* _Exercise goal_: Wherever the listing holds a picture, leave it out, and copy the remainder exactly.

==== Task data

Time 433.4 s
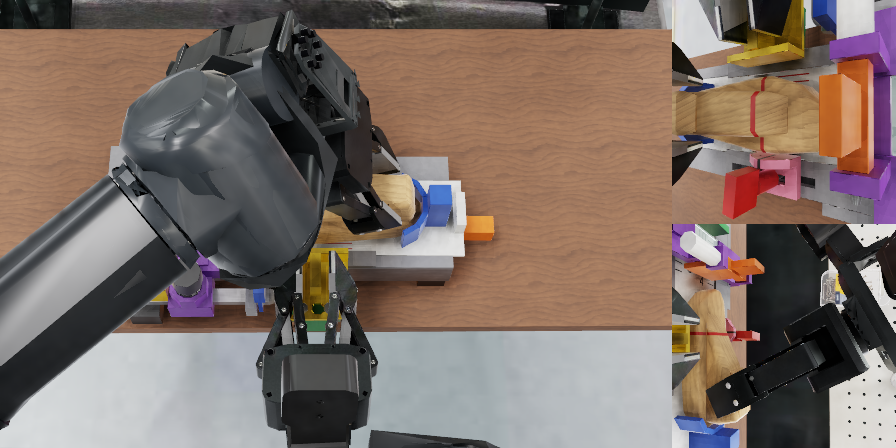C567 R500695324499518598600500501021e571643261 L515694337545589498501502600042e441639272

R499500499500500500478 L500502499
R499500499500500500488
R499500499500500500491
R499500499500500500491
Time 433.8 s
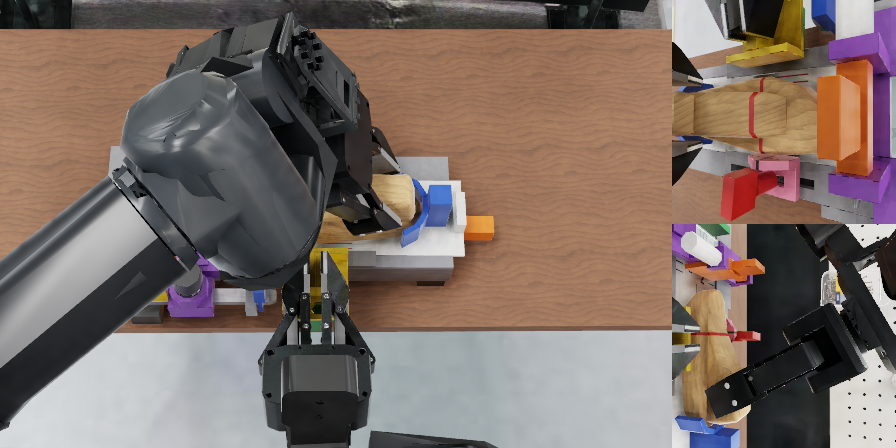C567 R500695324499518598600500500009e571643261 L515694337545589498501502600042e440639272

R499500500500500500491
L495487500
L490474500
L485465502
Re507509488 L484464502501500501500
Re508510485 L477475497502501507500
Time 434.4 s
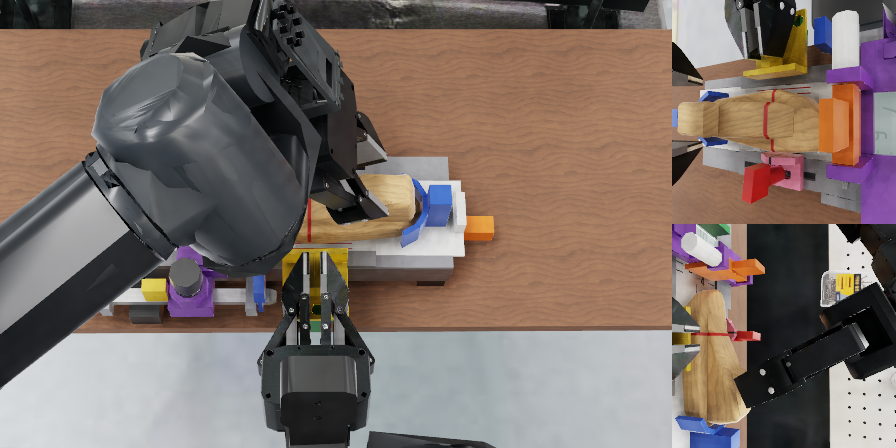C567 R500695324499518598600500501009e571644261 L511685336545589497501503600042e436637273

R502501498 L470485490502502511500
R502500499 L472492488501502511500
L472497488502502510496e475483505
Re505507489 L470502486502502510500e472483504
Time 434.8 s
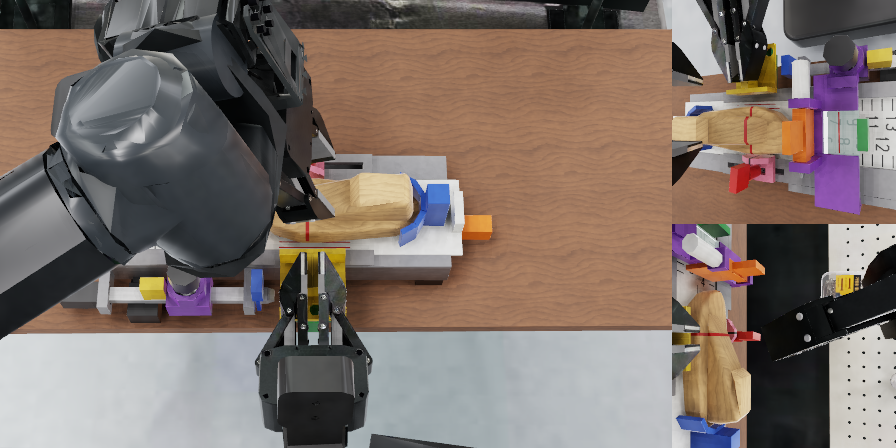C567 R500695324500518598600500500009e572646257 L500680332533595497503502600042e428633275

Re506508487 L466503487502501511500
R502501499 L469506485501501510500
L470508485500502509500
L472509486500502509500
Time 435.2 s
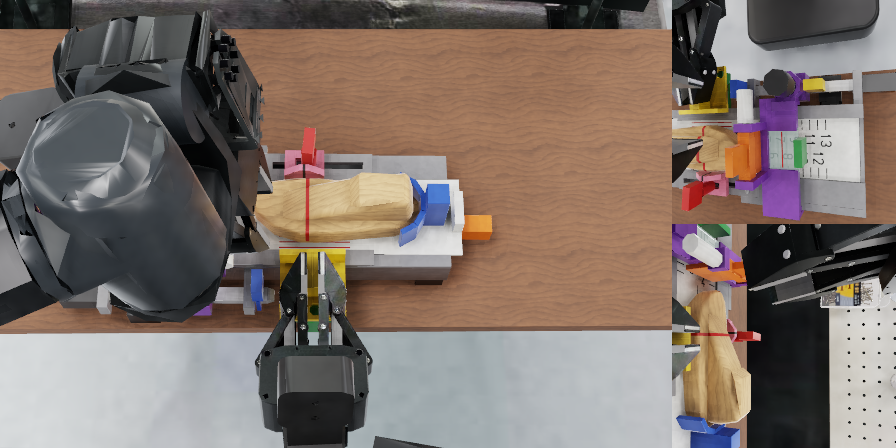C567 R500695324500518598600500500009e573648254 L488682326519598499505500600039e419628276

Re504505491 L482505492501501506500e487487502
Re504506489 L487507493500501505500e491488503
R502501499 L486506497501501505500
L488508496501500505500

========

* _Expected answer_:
Time 433.4 s
C567 R500695324499518598600500501021e571643261 L515694337545589498501502600042e441639272

R499500499500500500478 L500502499
R499500499500500500488
R499500499500500500491
R499500499500500500491
Time 433.8 s
C567 R500695324499518598600500500009e571643261 L515694337545589498501502600042e440639272

R499500500500500500491
L495487500
L490474500
L485465502
Re507509488 L484464502501500501500
Re508510485 L477475497502501507500
Time 434.4 s
C567 R500695324499518598600500501009e571644261 L511685336545589497501503600042e436637273

R502501498 L470485490502502511500
R502500499 L472492488501502511500
L472497488502502510496e475483505
Re505507489 L470502486502502510500e472483504
Time 434.8 s
C567 R500695324500518598600500500009e572646257 L500680332533595497503502600042e428633275

Re506508487 L466503487502501511500
R502501499 L469506485501501510500
L470508485500502509500
L472509486500502509500
Time 435.2 s
C567 R500695324500518598600500500009e573648254 L488682326519598499505500600039e419628276

Re504505491 L482505492501501506500e487487502
Re504506489 L487507493500501505500e491488503
R502501499 L486506497501501505500
L488508496501500505500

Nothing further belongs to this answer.